I am trying feature selection on the Iris dateset.
I'm referencing from Feature Selection with Univariate Statistical Tests
I am using below lines and I want to find out the significant features:
import pandas
from pandas import read_csv
from numpy import set_printoptions
from sklearn.feature_selection import SelectKBest
from sklearn.feature_selection import f_classif
dataframe = pandas.read_csv("C:\\dateset\\iris.csv"]))
array = dataframe.values
X = array[:,0:4]
Y = array[:,4]
test = SelectKBest(score_func=f_classif, k=2)
fit = test.fit(X, Y)
set_printoptions(precision=2)
arr = fit.scores_
print (arr)
# [ 119.26 47.36 1179.03 959.32]
To show the indexes of the top 2 by its score, I added:
idx = (-arr).argsort()[:2]
print (idx)
# [2 3]
Further, how can I have the column/variable names (instead of their indexes)?

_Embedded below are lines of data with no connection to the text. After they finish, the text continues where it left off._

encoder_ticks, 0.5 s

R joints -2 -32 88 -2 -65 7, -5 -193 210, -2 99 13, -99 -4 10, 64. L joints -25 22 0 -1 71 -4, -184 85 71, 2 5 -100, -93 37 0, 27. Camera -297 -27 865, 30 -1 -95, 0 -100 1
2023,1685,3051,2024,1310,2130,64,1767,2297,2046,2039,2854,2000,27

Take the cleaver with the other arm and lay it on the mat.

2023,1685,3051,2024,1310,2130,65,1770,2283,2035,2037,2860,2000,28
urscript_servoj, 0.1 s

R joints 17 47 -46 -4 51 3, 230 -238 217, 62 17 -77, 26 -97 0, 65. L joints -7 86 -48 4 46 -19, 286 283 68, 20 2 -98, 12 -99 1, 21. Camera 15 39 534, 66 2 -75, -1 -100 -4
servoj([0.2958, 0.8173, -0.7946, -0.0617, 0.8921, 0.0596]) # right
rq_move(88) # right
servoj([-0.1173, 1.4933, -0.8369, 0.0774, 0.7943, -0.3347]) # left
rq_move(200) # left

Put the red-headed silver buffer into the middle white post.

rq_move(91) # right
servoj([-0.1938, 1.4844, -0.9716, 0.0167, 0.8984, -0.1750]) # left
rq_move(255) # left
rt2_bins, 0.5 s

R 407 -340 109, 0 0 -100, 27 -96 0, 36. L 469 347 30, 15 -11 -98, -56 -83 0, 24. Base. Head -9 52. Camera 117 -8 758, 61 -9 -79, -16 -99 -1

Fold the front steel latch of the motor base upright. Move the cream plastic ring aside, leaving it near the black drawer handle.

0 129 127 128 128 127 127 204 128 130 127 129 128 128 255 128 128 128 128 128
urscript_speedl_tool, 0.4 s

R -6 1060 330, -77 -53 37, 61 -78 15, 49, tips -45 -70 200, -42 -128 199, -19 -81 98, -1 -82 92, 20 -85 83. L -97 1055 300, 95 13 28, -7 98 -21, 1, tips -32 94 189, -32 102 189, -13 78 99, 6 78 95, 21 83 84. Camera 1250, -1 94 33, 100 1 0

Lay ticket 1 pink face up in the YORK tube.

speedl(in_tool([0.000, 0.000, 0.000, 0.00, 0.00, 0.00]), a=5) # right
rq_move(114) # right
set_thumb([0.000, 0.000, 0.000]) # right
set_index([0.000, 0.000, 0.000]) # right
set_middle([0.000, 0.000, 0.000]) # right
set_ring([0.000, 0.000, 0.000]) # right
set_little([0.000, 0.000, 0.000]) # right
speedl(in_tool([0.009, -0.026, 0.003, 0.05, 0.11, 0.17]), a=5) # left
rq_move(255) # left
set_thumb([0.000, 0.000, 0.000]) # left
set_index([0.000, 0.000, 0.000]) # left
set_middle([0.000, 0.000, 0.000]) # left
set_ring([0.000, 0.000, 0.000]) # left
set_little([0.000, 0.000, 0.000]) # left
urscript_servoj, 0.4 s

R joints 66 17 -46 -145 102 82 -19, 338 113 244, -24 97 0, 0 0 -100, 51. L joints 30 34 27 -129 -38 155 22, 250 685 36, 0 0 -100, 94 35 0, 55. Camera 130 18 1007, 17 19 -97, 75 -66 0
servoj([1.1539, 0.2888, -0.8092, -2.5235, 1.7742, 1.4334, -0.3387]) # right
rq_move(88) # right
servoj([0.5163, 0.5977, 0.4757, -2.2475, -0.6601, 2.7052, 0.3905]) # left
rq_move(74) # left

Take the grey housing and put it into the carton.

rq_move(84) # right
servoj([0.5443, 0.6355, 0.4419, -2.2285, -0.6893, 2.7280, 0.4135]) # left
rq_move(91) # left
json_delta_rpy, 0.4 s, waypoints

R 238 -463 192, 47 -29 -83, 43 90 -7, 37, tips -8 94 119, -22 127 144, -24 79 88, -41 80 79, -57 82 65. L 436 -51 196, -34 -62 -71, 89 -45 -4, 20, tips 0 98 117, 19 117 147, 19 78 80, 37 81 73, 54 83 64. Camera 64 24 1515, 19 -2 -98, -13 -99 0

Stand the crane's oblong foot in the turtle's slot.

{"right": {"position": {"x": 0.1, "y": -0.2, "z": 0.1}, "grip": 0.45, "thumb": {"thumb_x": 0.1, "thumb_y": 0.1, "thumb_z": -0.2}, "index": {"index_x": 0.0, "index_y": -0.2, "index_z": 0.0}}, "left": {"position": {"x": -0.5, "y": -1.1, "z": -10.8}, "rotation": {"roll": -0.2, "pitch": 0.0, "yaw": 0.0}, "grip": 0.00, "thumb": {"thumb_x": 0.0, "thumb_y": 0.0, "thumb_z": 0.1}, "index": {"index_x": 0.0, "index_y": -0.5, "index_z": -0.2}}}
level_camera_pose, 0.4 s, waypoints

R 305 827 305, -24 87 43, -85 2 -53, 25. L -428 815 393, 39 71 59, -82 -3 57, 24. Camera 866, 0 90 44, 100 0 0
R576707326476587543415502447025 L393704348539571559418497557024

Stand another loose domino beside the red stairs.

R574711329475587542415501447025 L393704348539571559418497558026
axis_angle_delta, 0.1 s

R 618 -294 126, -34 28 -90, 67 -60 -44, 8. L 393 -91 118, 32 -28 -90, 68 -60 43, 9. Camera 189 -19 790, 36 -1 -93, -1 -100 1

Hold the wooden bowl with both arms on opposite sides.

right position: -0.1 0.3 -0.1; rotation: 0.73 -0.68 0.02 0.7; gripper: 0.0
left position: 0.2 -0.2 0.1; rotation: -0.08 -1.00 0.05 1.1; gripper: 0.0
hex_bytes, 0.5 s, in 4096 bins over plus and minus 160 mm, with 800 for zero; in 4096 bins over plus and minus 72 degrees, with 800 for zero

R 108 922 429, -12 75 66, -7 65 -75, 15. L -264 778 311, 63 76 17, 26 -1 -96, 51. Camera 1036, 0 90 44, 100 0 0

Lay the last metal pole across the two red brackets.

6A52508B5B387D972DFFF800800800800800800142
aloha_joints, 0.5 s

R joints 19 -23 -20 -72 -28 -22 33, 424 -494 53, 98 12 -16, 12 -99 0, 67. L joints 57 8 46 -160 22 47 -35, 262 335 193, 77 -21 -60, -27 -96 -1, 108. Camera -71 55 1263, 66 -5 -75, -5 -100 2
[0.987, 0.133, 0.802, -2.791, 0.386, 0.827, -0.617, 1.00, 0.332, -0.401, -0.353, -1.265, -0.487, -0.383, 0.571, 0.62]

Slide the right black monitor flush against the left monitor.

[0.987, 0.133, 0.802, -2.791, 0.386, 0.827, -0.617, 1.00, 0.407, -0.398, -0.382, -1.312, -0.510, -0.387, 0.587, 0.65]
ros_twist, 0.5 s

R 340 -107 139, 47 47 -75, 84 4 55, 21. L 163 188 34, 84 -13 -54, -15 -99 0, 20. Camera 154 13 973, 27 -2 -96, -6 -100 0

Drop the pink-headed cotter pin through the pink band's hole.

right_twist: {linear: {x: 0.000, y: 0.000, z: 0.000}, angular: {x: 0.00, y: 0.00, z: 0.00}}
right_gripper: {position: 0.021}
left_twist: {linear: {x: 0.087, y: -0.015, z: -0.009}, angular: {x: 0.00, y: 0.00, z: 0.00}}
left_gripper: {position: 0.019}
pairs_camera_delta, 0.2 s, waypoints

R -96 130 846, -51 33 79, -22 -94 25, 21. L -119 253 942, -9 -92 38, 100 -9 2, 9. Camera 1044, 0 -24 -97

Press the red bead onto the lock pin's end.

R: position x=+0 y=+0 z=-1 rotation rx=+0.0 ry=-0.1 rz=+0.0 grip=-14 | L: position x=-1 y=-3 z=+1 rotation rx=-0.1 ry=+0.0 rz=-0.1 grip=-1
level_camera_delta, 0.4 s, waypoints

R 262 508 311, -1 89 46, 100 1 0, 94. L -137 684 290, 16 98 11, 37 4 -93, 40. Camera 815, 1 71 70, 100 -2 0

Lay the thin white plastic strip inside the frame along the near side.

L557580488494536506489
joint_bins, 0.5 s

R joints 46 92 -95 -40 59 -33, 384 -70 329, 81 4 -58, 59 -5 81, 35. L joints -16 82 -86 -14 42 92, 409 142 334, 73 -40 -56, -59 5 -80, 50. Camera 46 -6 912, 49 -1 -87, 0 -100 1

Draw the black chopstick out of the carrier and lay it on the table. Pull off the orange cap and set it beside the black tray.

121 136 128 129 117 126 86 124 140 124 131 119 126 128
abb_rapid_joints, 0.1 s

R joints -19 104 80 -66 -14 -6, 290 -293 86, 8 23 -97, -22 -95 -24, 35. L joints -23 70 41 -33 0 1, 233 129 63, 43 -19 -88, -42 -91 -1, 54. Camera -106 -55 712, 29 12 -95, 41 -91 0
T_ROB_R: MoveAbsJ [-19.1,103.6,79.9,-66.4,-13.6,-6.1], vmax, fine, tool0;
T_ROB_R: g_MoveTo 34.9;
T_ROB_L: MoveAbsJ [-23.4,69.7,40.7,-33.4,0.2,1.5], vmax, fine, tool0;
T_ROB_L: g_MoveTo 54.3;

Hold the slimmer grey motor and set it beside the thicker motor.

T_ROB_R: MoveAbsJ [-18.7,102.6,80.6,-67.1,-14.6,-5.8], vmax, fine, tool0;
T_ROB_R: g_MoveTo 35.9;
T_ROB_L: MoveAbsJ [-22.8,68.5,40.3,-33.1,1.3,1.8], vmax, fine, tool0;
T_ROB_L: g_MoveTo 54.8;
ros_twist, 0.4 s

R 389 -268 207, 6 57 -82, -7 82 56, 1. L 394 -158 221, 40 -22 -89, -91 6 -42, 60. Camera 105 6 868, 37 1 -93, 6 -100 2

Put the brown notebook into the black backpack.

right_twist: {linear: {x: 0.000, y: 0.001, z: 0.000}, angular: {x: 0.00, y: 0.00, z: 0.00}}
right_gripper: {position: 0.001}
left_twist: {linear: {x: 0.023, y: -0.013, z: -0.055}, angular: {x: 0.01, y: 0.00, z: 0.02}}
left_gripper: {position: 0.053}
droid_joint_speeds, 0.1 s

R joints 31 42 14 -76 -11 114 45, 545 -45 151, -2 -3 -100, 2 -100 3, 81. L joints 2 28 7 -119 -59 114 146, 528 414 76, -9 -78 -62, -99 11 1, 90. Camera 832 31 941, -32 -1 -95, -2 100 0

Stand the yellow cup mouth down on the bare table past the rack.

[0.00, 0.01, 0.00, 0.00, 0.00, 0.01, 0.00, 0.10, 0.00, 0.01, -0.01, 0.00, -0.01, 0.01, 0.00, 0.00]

Use indexing, here is possible use columns names, because selected first 4 columns:
#first 4 columns
X = array[:,0:4]
cols = dataframe.columns[idx]
If selection is different for X
variable is necessary also filter by position DataFrame:
#e.g. selected 3. to 7. column
X = array[:,2:6]
cols = dataframe.iloc[:, 2:6].columns[idx]